In this tutorial we will use baseball data that is available here http://www.ibm.com/developerworks/apps/download/index.jsp?contentid=934529&filename=lahman2012-csv.zip&method=http&locale=. Before we begin working on the data it is important to have a good understanding of the data. This data contains observations on baseball batting and pitching
Download the data and extract it so that we can inspect the files available. The data has many csv files which is the equivalent of normalized tables. From these tables we need to denormalize the data so that all columns that contain statistical data from each of the tables into one table that will become our fact table. Then in tables that will be dimension tables we remove any columns that contain statistical information.
Our data warehouse design will have one fact table named fct_players_analysis that will store denormalised metrics. The metrics are stored in normalized tables: AllStarFul, hall of Fame, BattingPost, PitchingPost, FieldingOF, Salaries, AwardsPlayers and AwardsSharePlayers. We will create four dimension tables that will be used to describe metrics stored in the fact table. Our first dimension table is dim_player_bio that stores information on name, birth date and other personal information. Data in the TeamFranchise table will be stored in a dimension table called dim_Franchise. Data in schools table will reside in a dimension table called dim_schools. To support analysis of data by time we will construct a time dimension called dim_year to hold month and year information.
We cannot directly import data from csv files into our star schema. First we need to load the data into have tables from where we can select only the columns required in the data warehouse. This is just data staging to help us get our final data. We make a directory on HDFS and place the csv files there using the commands below.

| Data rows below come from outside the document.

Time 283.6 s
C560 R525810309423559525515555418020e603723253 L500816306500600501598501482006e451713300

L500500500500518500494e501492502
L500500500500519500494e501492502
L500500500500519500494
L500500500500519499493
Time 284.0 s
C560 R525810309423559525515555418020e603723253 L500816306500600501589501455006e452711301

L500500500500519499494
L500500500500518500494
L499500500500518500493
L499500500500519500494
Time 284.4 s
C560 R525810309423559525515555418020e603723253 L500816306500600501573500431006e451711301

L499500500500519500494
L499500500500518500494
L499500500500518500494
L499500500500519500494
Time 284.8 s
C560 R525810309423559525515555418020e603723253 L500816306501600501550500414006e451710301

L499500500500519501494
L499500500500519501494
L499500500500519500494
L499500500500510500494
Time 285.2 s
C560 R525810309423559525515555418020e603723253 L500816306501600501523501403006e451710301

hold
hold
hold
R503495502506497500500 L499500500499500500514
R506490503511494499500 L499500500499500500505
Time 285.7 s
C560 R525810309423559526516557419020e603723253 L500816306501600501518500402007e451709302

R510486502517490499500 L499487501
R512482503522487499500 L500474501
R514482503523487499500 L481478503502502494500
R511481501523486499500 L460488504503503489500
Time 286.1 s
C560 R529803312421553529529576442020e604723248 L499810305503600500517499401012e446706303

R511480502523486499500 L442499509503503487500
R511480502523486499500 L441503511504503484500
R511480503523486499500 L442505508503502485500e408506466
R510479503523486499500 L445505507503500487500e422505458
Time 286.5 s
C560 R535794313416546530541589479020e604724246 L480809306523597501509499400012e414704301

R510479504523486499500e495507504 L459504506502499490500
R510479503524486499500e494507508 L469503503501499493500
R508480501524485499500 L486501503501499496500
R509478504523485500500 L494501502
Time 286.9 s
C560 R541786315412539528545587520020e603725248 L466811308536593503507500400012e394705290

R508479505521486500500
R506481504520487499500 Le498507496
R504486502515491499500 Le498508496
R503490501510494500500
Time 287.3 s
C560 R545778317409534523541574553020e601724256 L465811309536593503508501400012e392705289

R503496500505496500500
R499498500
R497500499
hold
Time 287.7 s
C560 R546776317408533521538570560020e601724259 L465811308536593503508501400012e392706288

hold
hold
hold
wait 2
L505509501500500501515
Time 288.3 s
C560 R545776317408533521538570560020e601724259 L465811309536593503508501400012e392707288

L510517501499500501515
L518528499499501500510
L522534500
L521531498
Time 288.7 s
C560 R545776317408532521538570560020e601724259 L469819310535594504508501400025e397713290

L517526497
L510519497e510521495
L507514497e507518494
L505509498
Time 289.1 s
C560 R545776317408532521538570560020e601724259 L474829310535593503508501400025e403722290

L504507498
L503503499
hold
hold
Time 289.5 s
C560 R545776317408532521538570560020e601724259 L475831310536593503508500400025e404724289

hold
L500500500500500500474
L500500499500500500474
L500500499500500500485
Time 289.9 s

hadoop fs -mkdir /usr/local/baseball hadoop fs -put ~/Downloads/lahman2012-csv /usr/local/baseball
Explore the directory where the data was load to confirm the files are there.
hadoop fs -ls /usr/local/baseball/lahman2012-csv/lahman2012-csv
Invoke Hive shell by running hive at the terminal. We will use the shell to create staging database, columns and load data. Due to space limitations only loading of Master.csv will be demonstrated in this tutorial. Create a Hive database baseball and a table Master to hold csv data. You need to repeat this process for all tables identified previously as contributing data to our warehouse.
create Database baseball; Create table baseball.Master ( lahmanID int, playerID int, managerID int, hofID int, birthyear INT, birthMonth INT, birthDay INT, birthCountry STRING, birthState STRING, birthCity STRING, deathYear INT, deathMonth INT, deathDay INT, deathCountry STRING, deathState STRING, deathCity STRING, nameFirst STRING, nameLast STRING, nameNote STRING, nameGive STRING, nameNick STRING, weight decimal, height decimal, bats STRING, throws STRING, debut INT, finalGame INT, college STRING, lahman40ID INT, lahman45ID INT, retroID INT, holtzID INT, hbrefID INT ) ROW FORMAT DELIMITED FIELDS TERMINATED BY ',' ;
Once the table to hold the data has been created we can load Master.csv data into it.
LOAD DATA INPATH “/usr/local/baseball/lahman2012-csv/lahman2012-csv/Master.csv” OVERWRITE INTO TABLE baseball.Master;
With all csv tables that will contribute data to our data warehouse loaded we can go ahead and create the data warehouse tables. We create a database playerstats to hold our dimension and fact tables. The query below will create a dimension table dim_Player and load it with relevant data from Master table.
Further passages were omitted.